Bug #1537
closedcmds 100% when copying lots of files, mds_cache_size and mds_bal_frag
0%
Description
node1: client Linux ss2 2.6.39.3-37-default
node2: ceph v0.34 (a single osd running on btrfs and/or ext4 on raid0 6disks, so basically a single /dev/sdb)
Using ffsb, over half million files.
for any test, ffsb initially writes on a dir. before doing any particular test, e.g., random read.
num_files=585938
min_filesize=1MB
max_filesize=1MB
size_weight 1MB 585938
this is about 600GB fileset.
The copy starts smooth, with high MB/s, then after some time, CMDS gets 100% busy, and so COSD hardly do the writes.
With Greg's advise, I've set the mds cache to 1million, and also 3 million, e.g.,
mds_cache_size = 3000000
mds_bal_frag = true
but still cmds gets 100% busy somewhere during the file copying, possibly after 0.2-0.3 million file.
note that when the files are reduced by 1/5, i.e., 120GB (0.1million), the writes are done timely. (or maybe cmds reached 100% just near the end).
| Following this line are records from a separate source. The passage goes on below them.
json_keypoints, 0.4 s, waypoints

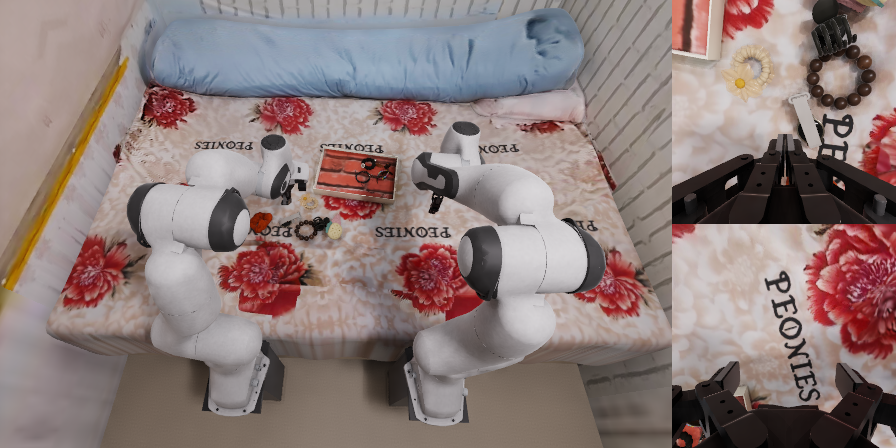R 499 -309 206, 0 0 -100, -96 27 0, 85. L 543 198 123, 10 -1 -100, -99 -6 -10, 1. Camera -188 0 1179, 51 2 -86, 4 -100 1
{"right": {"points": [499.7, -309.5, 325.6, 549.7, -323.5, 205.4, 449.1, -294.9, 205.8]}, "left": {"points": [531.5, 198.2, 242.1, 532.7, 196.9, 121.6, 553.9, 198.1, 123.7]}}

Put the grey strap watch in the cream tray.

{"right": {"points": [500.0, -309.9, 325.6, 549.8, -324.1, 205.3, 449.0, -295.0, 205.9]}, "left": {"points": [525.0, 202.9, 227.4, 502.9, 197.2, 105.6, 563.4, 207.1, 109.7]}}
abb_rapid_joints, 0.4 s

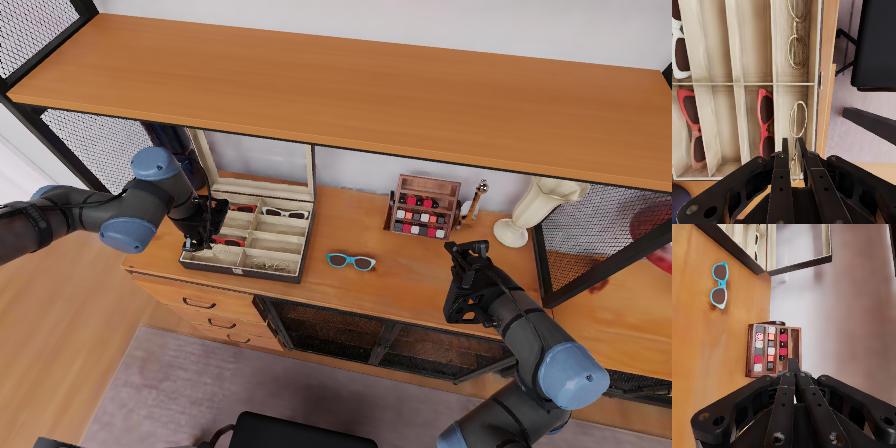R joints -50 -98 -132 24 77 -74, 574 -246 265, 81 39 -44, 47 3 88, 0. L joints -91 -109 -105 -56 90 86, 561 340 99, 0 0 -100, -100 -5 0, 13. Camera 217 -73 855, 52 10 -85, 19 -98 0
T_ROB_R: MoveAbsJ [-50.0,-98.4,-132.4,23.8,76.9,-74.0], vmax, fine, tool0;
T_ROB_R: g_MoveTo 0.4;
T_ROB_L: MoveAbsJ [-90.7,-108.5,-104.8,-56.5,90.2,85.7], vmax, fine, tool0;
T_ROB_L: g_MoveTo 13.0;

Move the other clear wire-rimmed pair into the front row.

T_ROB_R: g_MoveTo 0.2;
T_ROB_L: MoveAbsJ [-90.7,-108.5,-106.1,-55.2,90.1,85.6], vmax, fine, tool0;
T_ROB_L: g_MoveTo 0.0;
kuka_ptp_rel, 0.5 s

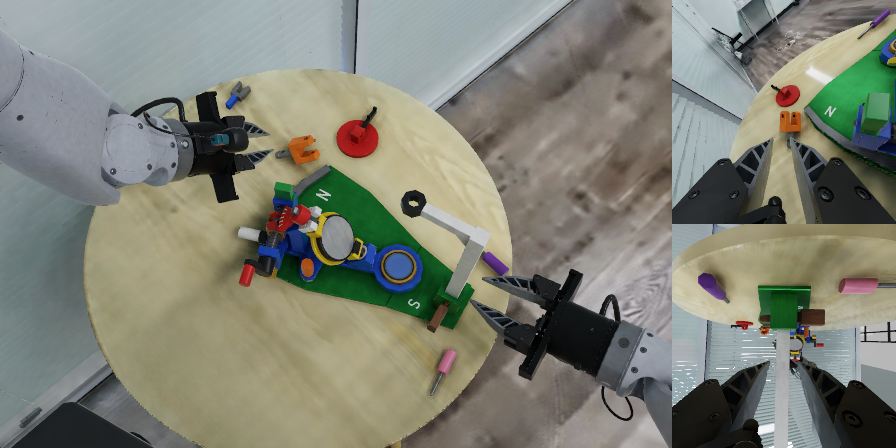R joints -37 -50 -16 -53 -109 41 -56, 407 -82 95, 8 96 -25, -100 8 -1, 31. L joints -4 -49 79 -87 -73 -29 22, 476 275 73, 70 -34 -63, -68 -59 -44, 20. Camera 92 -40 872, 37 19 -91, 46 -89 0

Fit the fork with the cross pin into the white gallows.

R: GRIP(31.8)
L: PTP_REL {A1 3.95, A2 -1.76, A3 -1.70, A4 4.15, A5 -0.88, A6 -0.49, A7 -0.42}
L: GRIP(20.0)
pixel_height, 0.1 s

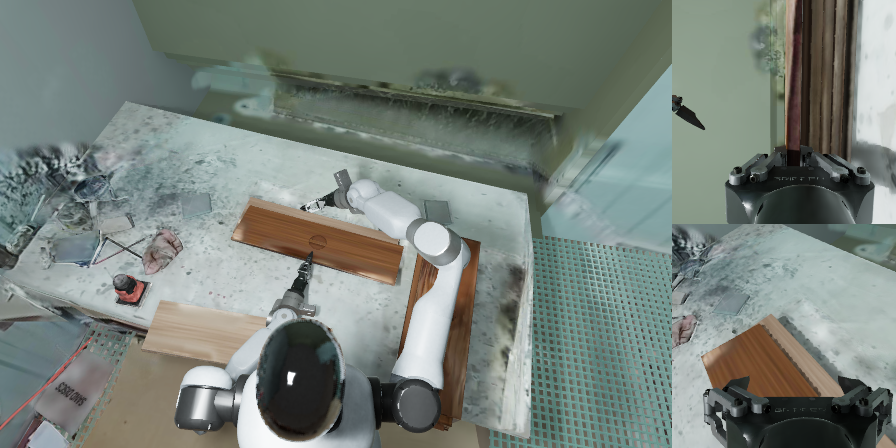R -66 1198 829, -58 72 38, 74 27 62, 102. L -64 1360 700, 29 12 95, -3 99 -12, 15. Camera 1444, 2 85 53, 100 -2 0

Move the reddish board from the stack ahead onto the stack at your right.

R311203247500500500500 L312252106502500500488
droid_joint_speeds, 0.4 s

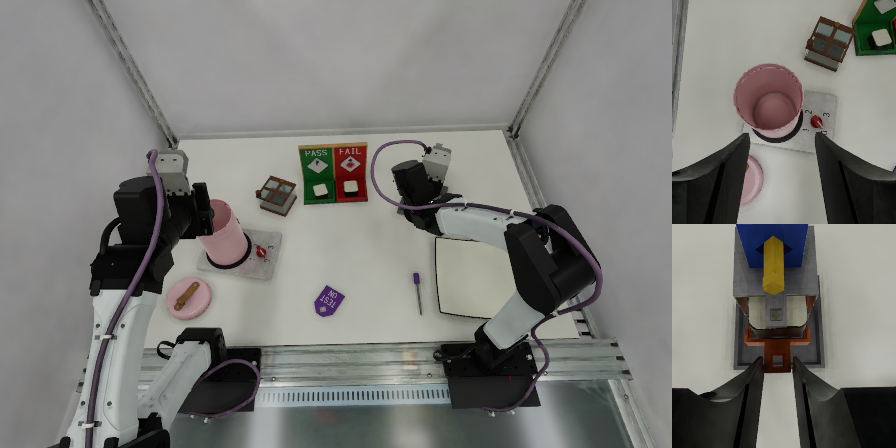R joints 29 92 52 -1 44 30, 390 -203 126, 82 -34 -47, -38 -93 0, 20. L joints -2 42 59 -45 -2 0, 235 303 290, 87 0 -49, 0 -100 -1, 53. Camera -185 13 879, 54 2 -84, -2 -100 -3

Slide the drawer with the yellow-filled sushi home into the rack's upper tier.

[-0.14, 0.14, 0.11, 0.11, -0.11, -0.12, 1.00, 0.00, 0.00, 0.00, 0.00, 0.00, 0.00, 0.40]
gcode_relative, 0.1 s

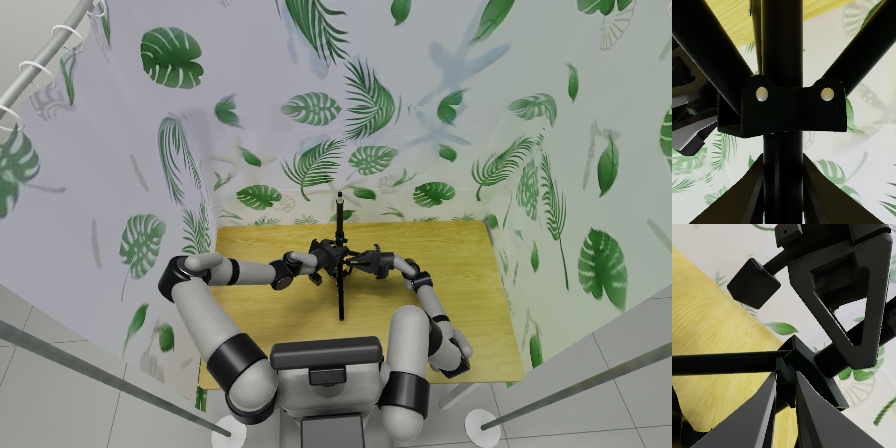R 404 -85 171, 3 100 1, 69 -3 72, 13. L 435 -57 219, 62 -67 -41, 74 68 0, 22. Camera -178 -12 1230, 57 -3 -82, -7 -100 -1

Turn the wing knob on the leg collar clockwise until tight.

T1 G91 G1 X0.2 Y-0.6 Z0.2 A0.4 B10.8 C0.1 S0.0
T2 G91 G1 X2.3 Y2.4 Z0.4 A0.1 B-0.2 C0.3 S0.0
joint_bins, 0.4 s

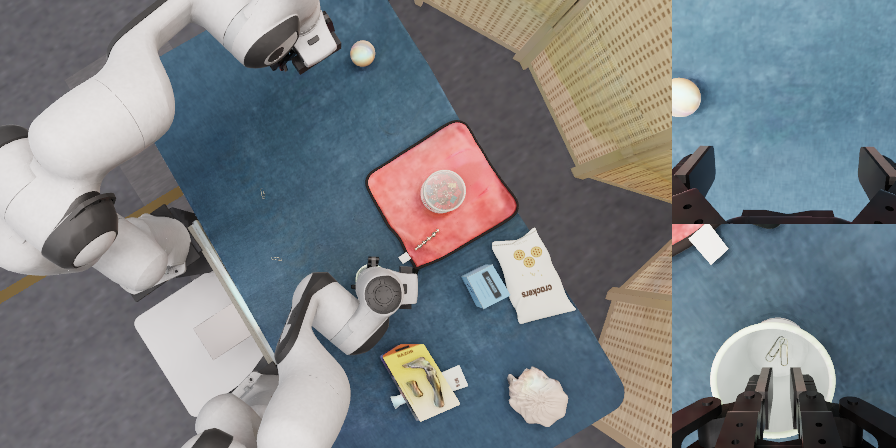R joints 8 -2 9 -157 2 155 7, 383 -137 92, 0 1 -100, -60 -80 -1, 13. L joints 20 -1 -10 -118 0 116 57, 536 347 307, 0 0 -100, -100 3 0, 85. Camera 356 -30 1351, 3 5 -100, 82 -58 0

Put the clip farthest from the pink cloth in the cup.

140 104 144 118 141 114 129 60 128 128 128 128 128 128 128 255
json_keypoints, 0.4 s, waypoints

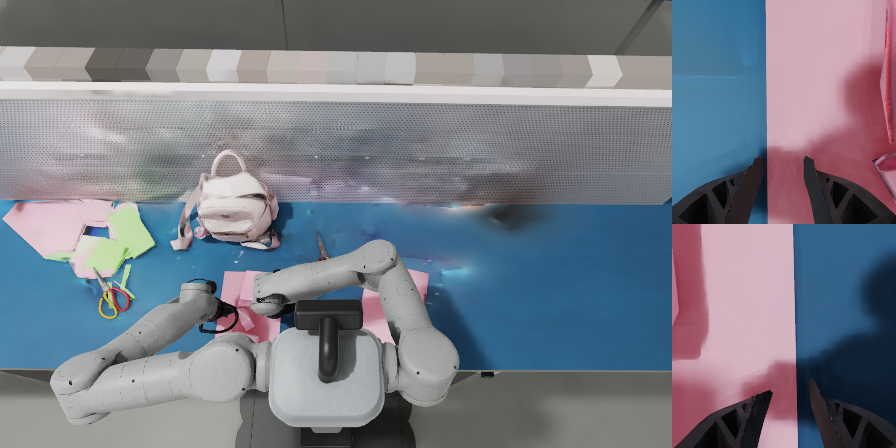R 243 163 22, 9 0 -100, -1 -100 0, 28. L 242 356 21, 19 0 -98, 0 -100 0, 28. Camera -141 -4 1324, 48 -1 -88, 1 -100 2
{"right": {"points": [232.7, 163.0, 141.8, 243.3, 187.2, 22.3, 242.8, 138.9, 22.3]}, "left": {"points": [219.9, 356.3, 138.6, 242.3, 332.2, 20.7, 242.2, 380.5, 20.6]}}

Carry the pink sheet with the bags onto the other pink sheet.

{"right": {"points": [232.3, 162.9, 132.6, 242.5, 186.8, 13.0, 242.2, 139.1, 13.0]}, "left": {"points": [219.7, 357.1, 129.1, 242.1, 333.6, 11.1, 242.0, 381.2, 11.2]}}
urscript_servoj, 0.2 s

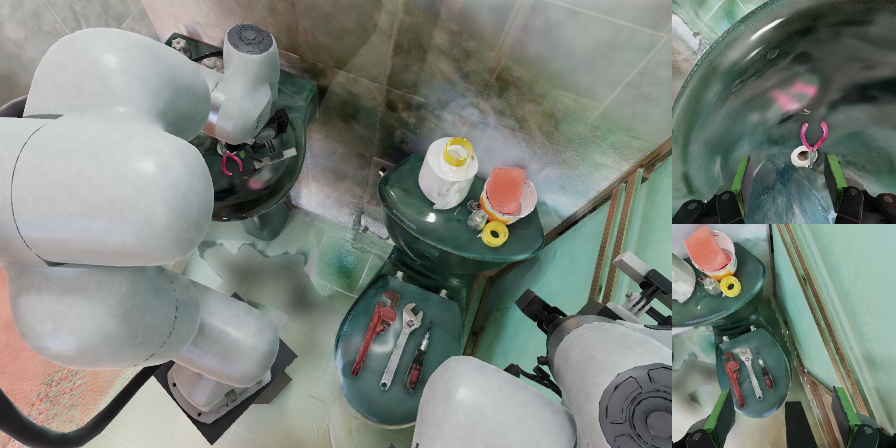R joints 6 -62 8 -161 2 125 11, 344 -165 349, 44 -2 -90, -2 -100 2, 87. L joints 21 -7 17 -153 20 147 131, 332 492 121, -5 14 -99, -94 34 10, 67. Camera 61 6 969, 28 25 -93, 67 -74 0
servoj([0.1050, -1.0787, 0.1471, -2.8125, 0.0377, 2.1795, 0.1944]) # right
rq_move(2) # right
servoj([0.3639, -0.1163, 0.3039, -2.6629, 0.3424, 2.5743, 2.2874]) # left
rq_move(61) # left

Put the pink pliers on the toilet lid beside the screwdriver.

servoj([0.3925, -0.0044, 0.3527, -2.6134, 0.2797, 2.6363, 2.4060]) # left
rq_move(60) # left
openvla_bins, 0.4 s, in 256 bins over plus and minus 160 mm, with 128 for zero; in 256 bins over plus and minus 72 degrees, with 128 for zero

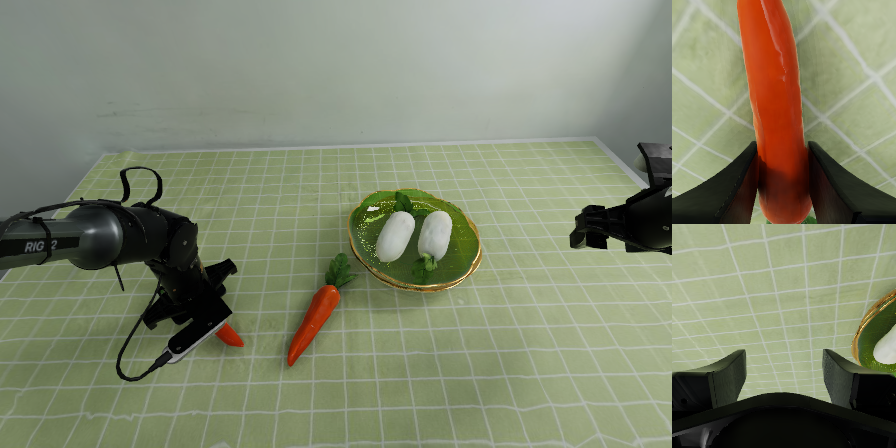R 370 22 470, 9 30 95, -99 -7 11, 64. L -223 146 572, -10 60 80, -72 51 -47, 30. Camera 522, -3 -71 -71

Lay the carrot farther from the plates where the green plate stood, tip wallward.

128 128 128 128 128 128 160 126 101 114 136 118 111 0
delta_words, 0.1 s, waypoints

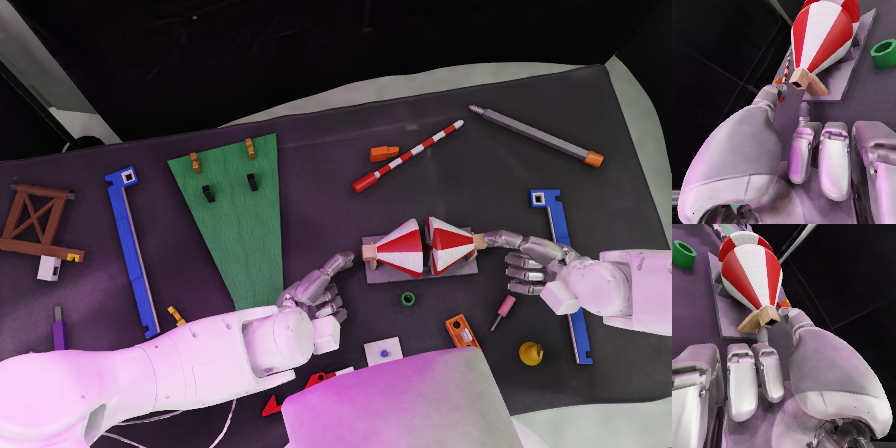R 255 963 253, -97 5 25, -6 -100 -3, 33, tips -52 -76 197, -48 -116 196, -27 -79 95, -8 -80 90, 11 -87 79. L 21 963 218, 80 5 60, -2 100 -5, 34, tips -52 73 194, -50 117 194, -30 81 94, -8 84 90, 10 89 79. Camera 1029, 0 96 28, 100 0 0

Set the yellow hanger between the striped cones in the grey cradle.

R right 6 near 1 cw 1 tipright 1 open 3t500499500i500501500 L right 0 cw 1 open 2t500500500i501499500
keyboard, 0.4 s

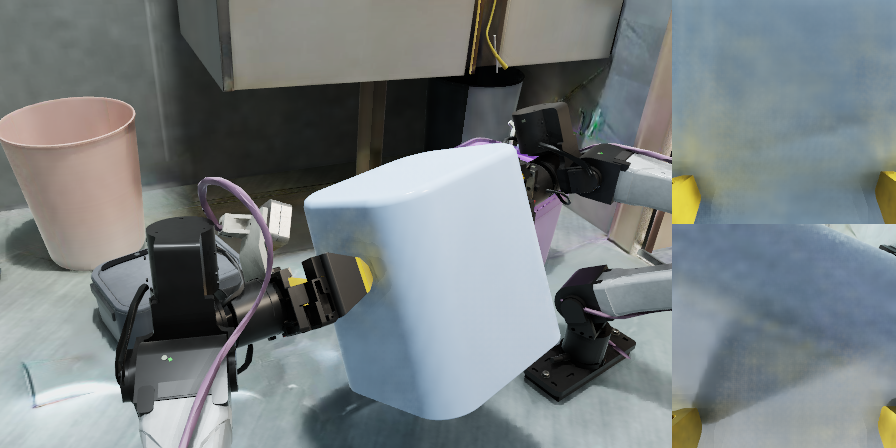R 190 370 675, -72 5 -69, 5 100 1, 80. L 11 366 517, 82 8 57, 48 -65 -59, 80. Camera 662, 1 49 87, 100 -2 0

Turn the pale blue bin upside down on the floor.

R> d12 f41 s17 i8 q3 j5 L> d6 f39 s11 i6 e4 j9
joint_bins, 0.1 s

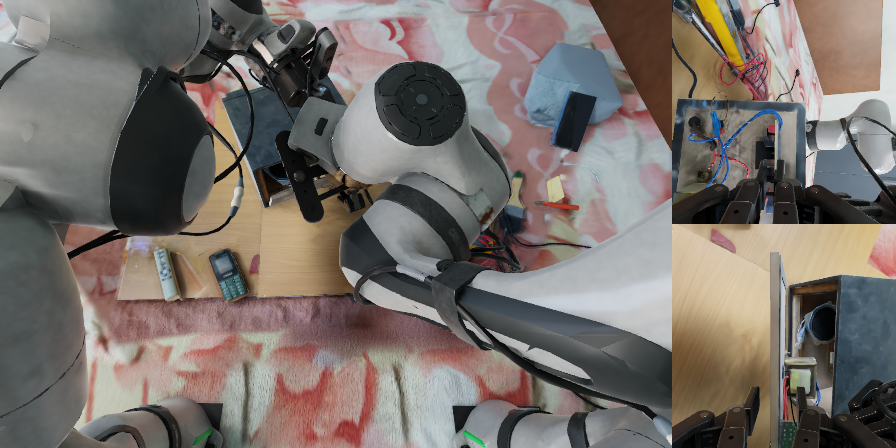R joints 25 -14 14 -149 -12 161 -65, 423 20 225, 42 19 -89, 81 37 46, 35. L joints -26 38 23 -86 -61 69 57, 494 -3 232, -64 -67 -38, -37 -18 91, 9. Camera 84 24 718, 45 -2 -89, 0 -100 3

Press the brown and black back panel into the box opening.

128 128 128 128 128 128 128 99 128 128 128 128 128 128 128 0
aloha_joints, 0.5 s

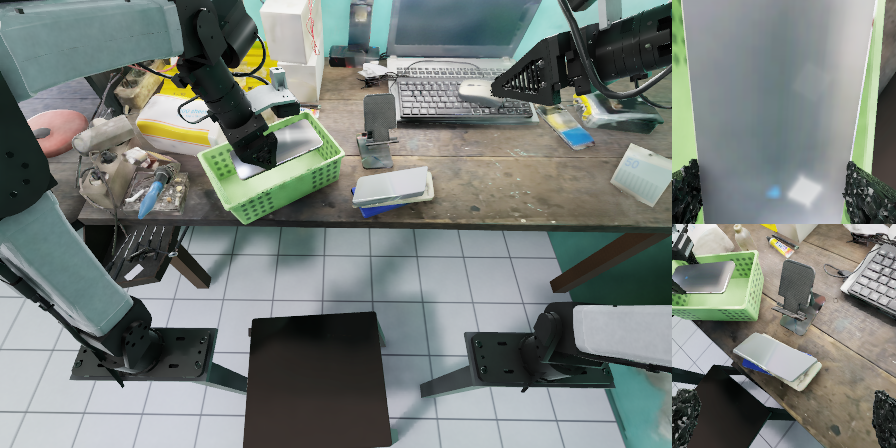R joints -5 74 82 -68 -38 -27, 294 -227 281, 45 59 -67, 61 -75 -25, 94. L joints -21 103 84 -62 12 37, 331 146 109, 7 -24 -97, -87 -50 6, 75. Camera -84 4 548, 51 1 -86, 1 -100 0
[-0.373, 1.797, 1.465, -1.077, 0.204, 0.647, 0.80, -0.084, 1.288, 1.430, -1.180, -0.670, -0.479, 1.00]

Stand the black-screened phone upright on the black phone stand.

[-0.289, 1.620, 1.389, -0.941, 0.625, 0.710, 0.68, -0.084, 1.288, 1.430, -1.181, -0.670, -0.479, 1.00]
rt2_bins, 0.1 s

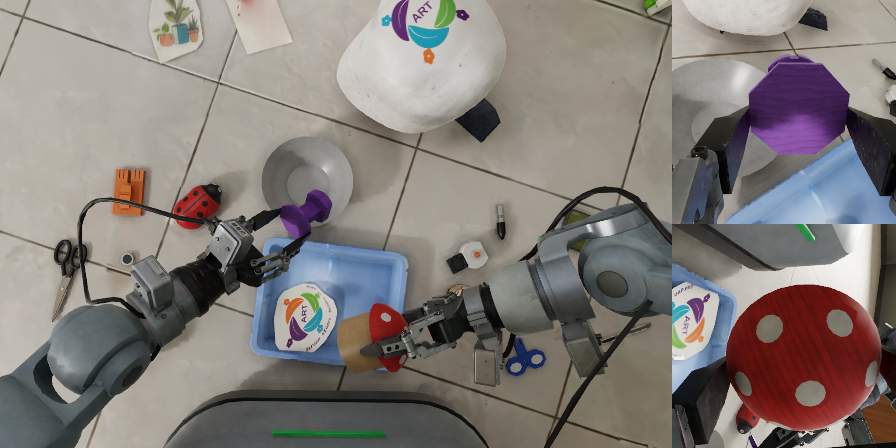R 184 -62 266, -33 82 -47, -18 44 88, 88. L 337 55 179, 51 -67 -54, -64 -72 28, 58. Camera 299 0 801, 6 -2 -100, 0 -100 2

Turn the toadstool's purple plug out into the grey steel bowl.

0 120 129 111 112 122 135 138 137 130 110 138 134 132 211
I've tried both btrfs and ext4, (default pg 198). also I've tried to increase pg to 700, this didn't help but this test was using the default mds_cache_size)
many thanks :)
Updated by DongJin Lee over 12 years ago
correct, all in the same directory.
I don't remember this symptom back in 0.29.4,
but this was using multiple separate nodes, node1:osd1, node2:osd2 node3:cmon/cmds, node4:client
Thanks
Updated by Greg Farnum over 12 years ago
- Assignee deleted (
Greg Farnum) - Target version deleted (
v0.36)
Updated by Sage Weil over 11 years ago
- Project changed from Ceph to CephFS
- Category deleted (
1)
Updated by Sage Weil over 11 years ago
- Status changed from New to Resolved
This is an optimization issue, which we'll get to!